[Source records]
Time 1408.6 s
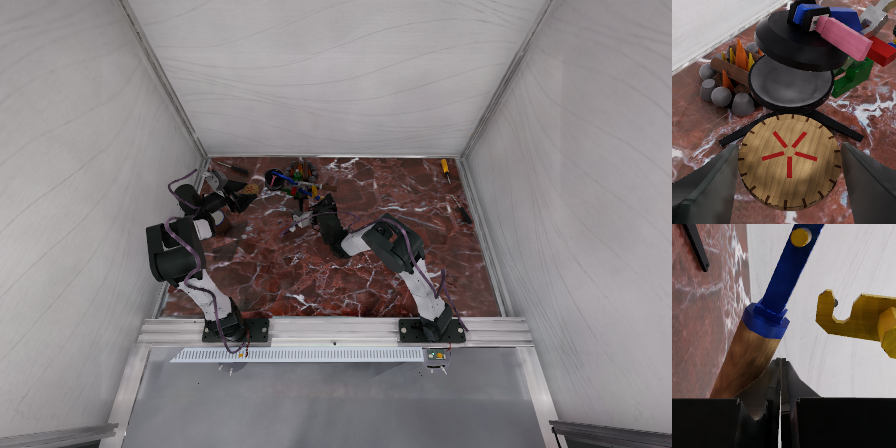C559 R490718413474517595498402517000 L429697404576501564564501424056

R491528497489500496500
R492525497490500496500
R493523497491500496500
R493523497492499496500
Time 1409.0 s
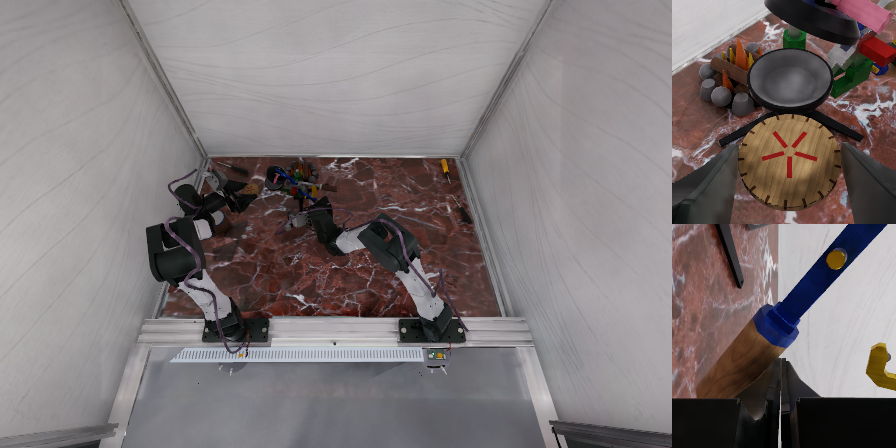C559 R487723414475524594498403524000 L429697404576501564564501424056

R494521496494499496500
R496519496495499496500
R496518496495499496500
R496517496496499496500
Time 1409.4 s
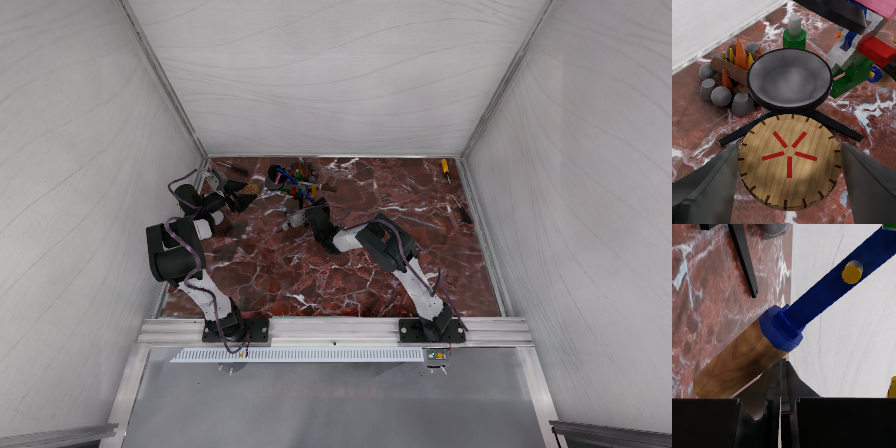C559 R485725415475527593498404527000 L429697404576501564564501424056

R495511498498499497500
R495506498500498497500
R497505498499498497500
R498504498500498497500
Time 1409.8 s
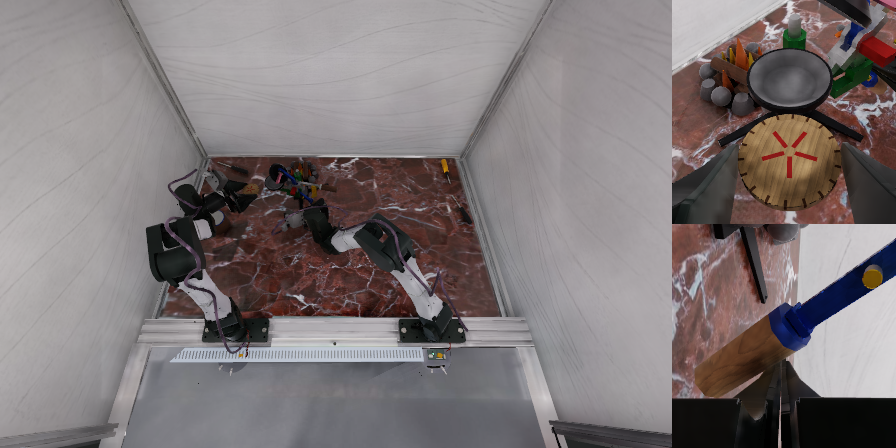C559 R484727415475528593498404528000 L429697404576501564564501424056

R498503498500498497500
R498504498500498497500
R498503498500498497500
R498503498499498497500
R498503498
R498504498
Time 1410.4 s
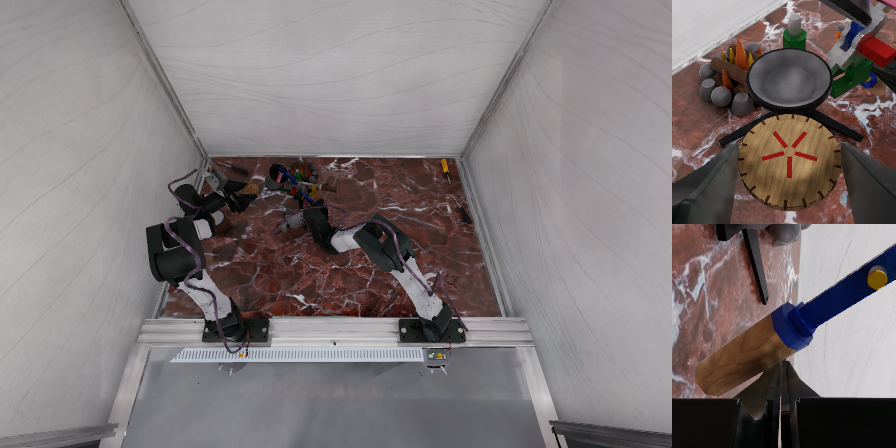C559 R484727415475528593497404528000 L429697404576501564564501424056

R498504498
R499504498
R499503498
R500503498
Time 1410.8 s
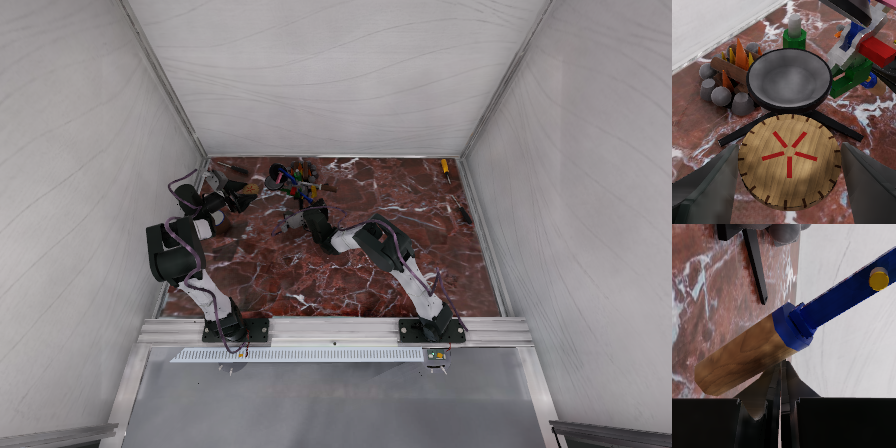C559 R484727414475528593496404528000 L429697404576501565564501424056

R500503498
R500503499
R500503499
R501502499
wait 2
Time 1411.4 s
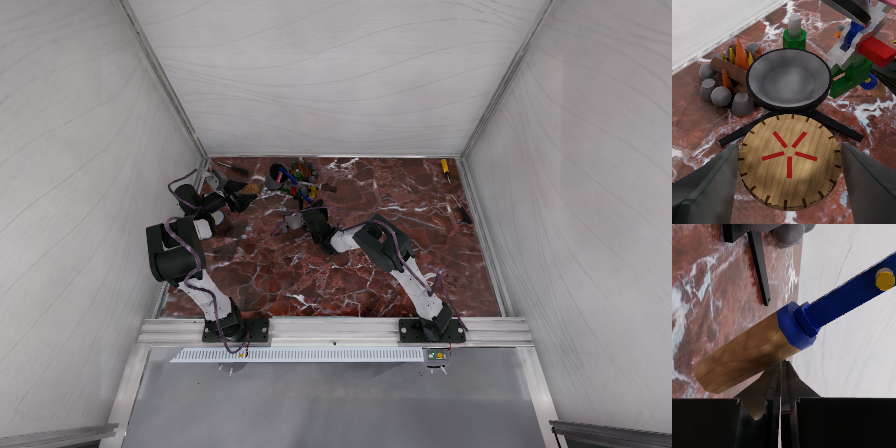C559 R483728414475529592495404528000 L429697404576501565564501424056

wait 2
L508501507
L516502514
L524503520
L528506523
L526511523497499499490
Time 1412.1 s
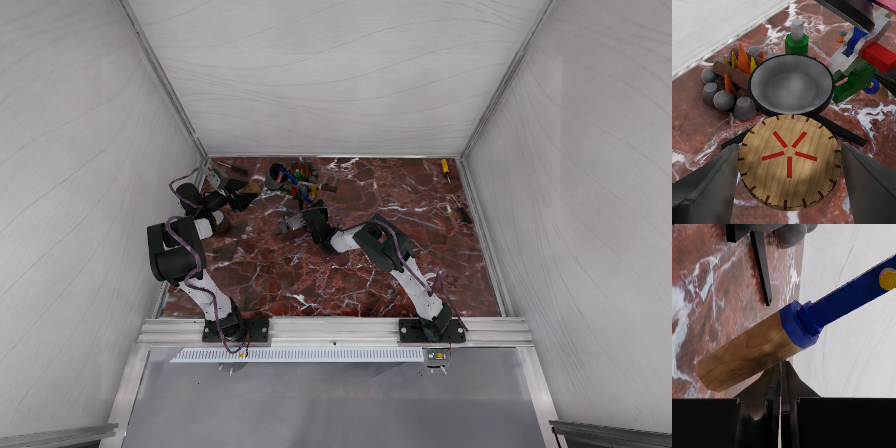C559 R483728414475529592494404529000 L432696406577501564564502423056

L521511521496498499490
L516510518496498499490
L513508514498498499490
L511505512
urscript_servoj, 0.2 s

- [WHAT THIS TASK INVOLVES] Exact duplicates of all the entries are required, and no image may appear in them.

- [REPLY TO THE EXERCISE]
Time 1408.6 s
C559 R490718413474517595498402517000 L429697404576501564564501424056

R491528497489500496500
R492525497490500496500
R493523497491500496500
R493523497492499496500
Time 1409.0 s
C559 R487723414475524594498403524000 L429697404576501564564501424056

R494521496494499496500
R496519496495499496500
R496518496495499496500
R496517496496499496500
Time 1409.4 s
C559 R485725415475527593498404527000 L429697404576501564564501424056

R495511498498499497500
R495506498500498497500
R497505498499498497500
R498504498500498497500
Time 1409.8 s
C559 R484727415475528593498404528000 L429697404576501564564501424056

R498503498500498497500
R498504498500498497500
R498503498500498497500
R498503498499498497500
R498503498
R498504498
Time 1410.4 s
C559 R484727415475528593497404528000 L429697404576501564564501424056

R498504498
R499504498
R499503498
R500503498
Time 1410.8 s
C559 R484727414475528593496404528000 L429697404576501565564501424056

R500503498
R500503499
R500503499
R501502499
wait 2
Time 1411.4 s
C559 R483728414475529592495404528000 L429697404576501565564501424056

wait 2
L508501507
L516502514
L524503520
L528506523
L526511523497499499490
Time 1412.1 s
C559 R483728414475529592494404529000 L432696406577501564564502423056

L521511521496498499490
L516510518496498499490
L513508514498498499490
L511505512
urscript_servoj, 0.2 s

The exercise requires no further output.